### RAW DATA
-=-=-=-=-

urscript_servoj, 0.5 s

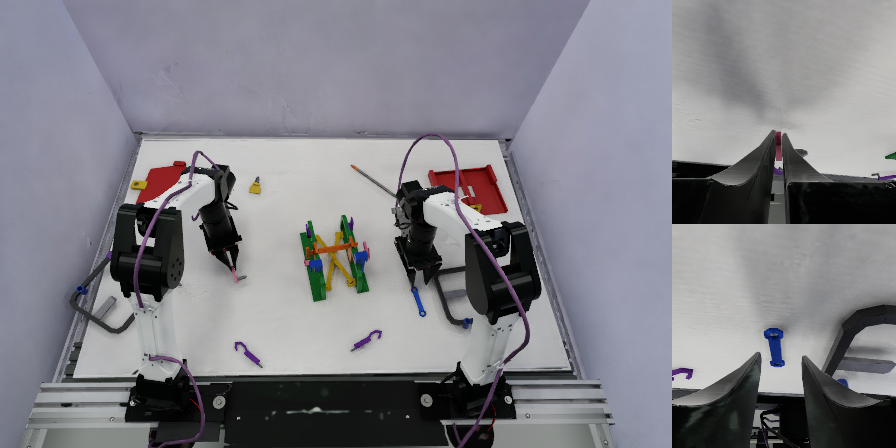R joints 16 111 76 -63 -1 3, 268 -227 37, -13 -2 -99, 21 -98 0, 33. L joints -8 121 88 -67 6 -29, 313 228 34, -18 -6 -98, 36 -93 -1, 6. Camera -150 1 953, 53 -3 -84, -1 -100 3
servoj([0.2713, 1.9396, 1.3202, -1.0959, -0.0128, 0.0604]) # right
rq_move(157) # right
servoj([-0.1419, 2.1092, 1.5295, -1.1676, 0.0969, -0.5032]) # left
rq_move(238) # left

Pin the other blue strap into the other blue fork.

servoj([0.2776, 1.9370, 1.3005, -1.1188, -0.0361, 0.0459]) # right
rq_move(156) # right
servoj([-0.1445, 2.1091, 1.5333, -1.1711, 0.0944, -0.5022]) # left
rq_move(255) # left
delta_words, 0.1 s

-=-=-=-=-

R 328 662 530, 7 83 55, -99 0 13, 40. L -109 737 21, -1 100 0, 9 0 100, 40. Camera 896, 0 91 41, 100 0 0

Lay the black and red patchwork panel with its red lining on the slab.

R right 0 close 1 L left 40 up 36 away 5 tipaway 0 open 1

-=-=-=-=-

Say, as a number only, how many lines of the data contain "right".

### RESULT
5